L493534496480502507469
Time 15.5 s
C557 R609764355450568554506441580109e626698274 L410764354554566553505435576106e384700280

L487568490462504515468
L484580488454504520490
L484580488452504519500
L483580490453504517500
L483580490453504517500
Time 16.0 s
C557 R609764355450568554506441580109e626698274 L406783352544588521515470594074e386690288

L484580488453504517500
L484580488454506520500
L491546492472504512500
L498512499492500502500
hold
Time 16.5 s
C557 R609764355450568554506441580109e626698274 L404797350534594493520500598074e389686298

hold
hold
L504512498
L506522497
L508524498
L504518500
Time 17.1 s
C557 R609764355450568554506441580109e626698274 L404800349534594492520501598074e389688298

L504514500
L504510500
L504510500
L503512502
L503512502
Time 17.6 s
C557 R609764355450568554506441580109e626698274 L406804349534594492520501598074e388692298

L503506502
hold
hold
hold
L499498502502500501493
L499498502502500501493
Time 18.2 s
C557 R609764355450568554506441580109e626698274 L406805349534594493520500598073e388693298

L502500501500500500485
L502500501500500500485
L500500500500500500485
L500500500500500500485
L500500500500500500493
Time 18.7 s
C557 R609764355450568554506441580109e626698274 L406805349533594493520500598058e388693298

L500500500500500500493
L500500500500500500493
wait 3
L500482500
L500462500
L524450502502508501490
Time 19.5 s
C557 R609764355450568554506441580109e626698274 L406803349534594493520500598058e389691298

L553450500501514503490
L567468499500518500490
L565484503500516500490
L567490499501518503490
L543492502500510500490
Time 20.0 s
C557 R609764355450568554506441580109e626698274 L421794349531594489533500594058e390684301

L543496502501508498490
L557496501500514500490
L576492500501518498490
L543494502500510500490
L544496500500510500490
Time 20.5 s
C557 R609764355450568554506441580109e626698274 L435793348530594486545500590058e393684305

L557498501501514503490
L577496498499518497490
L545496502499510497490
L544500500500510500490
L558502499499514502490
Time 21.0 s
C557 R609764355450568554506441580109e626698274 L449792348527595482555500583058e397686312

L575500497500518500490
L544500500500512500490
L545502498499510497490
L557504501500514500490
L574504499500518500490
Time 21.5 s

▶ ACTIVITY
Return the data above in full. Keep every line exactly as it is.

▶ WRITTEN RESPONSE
L493534496480502507469
Time 15.5 s
C557 R609764355450568554506441580109e626698274 L410764354554566553505435576106e384700280

L487568490462504515468
L484580488454504520490
L484580488452504519500
L483580490453504517500
L483580490453504517500
Time 16.0 s
C557 R609764355450568554506441580109e626698274 L406783352544588521515470594074e386690288

L484580488453504517500
L484580488454506520500
L491546492472504512500
L498512499492500502500
hold
Time 16.5 s
C557 R609764355450568554506441580109e626698274 L404797350534594493520500598074e389686298

hold
hold
L504512498
L506522497
L508524498
L504518500
Time 17.1 s
C557 R609764355450568554506441580109e626698274 L404800349534594492520501598074e389688298

L504514500
L504510500
L504510500
L503512502
L503512502
Time 17.6 s
C557 R609764355450568554506441580109e626698274 L406804349534594492520501598074e388692298

L503506502
hold
hold
hold
L499498502502500501493
L499498502502500501493
Time 18.2 s
C557 R609764355450568554506441580109e626698274 L406805349534594493520500598073e388693298

L502500501500500500485
L502500501500500500485
L500500500500500500485
L500500500500500500485
L500500500500500500493
Time 18.7 s
C557 R609764355450568554506441580109e626698274 L406805349533594493520500598058e388693298

L500500500500500500493
L500500500500500500493
wait 3
L500482500
L500462500
L524450502502508501490
Time 19.5 s
C557 R609764355450568554506441580109e626698274 L406803349534594493520500598058e389691298

L553450500501514503490
L567468499500518500490
L565484503500516500490
L567490499501518503490
L543492502500510500490
Time 20.0 s
C557 R609764355450568554506441580109e626698274 L421794349531594489533500594058e390684301

L543496502501508498490
L557496501500514500490
L576492500501518498490
L543494502500510500490
L544496500500510500490
Time 20.5 s
C557 R609764355450568554506441580109e626698274 L435793348530594486545500590058e393684305

L557498501501514503490
L577496498499518497490
L545496502499510497490
L544500500500510500490
L558502499499514502490
Time 21.0 s
C557 R609764355450568554506441580109e626698274 L449792348527595482555500583058e397686312

L575500497500518500490
L544500500500512500490
L545502498499510497490
L557504501500514500490
L574504499500518500490
Time 21.5 s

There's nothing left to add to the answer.